From: "Waskiewicz Jr, Peter P" <peter.p.waskiewicz.jr@...el.com>
Date: Wed, 25 Jun 2008 11:31:01 -0700

> >Well:
> >
> >1) All of this multiqueue stuff is going away with my changes in
> >   net-tx-2.6
> 
> Do you have a guestimate of which kernel you'll be targeting these
> changes?  I'm very interested in this schedule.

I want it to hit 2.6.27

> The whole point is to identify the flow and redirect your Rx filtering
> to the CPU it came from.  So if you did this properly, the ACKs would be
> landing on the CPU that originally opened the TCP flow.  I don't follow
> why the scheduler would move the process if the Rx traffic is returning
> to that core.

The process scheduler monitors where wakeup events occur.
If predominantly they arrive on a difference cpu from where
the process is currently scheduled, the scheduler might decide
to move the process there.

This RX retargetting idea is also flawed from another perspective.

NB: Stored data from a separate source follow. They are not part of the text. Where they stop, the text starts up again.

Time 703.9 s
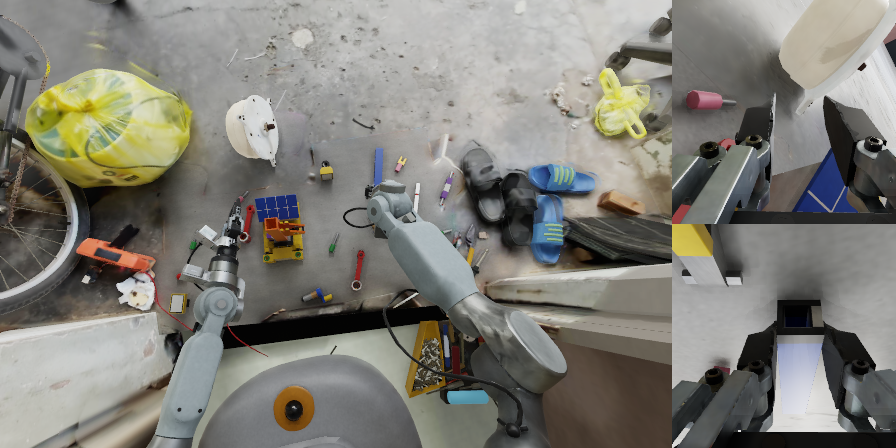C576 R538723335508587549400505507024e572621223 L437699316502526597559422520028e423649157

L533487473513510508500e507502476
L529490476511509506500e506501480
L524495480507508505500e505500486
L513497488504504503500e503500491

Let's say you have a server thread polling on a lot of
connections.  And let's say that all of these connections
become extremely active all of a sudden.

If you RX steer all of those flows to the same cpu we might
as well not do any RX hashing at all.  The whole point is
to distribute the network stack input processing across
the machine as much as possible.

If you try to steer RX traffic to cpus that processes are running
on, you will undo almost all of the intended benefit of RX hashing
in many common scnenerios.

Don't second guess the process scheduler we have, it will or
should do the right thing in these situations because it can
see what is going on in ways that the NIC and the networking
alone simply cannot.  It knows about cache effects and tradeoffs
of moving tasks between cores and NUMA nodes.